L’essentiel consiste en un long plan-séquence, à peine interrompu de quelques plans de coupe, la plupart sur la jeune femme qui joue dans un coin. La caméra se déplace doucement de gauche à droite, puis de droite à gauche, gardant toujours en arrière-plan l’iconostase calcinée. Théophane apparaît à droite puis à gauche d’Andrei, ensuite les positions s’inversent. Tout se passe comme si l’espace était partiellement aboli, ou réduit à l’espace bidimensionnel des icônes. La troisième dimension, ici, c’est le temps.

Un temps légèrement ralenti, quasiment suspendu, qui s’accorde avec la lumineuse sérénité de Théophane et contraste avec la nervosité de Roublev. Ils ne sont plus dans le même monde et pourtant cohabitent dans un même plan, comme dans une icône se côtoient les anges et les saints de différentes époques. Ici, ce sont les mouvements de caméras qui créent l’unité. Sommes-nous encore de ce temps ? De celui des rêves évoqués par Roublev au début de la séquence ? Justement non. Nous sommes au seuil de l’autre monde, où le temps de l’homme et le « temps » de Dieu se rencontrent. Et malgré la folie des hommes, la douleur de Roublev, la neige tombe au ralenti, telles des plumes d’anges, disant la miséricorde de Dieu249.

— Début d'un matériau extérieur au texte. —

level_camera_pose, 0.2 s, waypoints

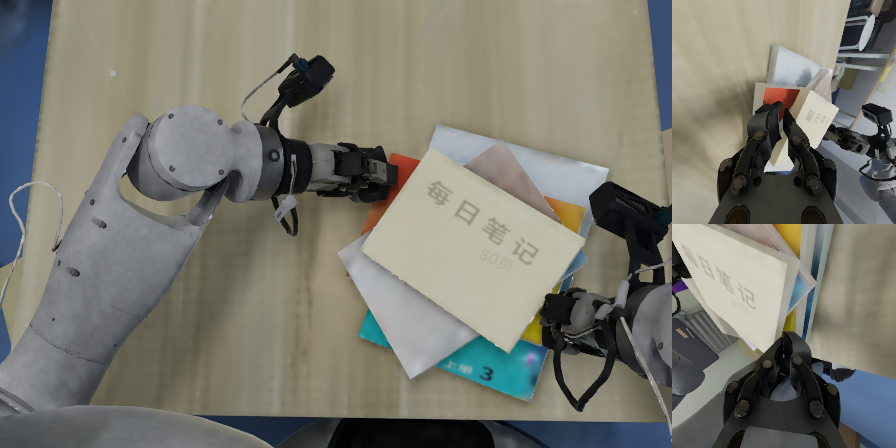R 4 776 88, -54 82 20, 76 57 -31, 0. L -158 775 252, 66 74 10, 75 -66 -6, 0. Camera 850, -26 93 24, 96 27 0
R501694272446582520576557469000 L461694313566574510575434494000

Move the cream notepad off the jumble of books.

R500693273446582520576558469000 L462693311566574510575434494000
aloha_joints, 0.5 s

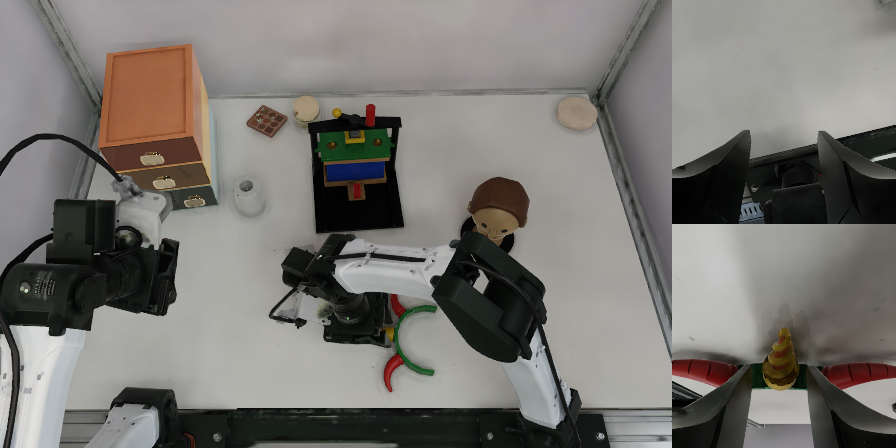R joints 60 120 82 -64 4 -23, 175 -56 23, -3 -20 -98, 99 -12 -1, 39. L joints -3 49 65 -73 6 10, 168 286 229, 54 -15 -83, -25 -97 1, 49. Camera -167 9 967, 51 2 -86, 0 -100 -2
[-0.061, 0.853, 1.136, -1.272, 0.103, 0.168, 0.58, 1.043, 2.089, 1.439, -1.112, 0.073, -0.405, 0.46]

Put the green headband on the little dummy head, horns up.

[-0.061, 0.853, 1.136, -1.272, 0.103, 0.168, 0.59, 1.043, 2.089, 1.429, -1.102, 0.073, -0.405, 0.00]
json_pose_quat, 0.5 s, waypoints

Nous pourrions prolonger cette analyse par la description précise de la scène finale d’Andrei Roublev, le passage à la couleur et aux icônes, mais nous préférons désormais nous attarder sur Stalker, l’œuvre clef de Tarkovski.

249 Voici le passage que cite Théophane de mémoire : « Apprenez à faire le bien ; examinez tout avant de juger ; assistez l’opprimé, faites justice à l’orphelin, défendez la veuve. Et après cela venez et soutenez votre cause contre moi, dit le Seigneur. Quand vos péchés seraient comme l’écarlate, ils seront blancs comme la neige ; et quand ils seraient rouge comme le vermillon, ils seront blancs comme la laine la plus blanche. » La Bible, traduction de Louis-Isaac Lemaître de Sacy, Bouquins, Laffont, Paris, 1990, p. 890.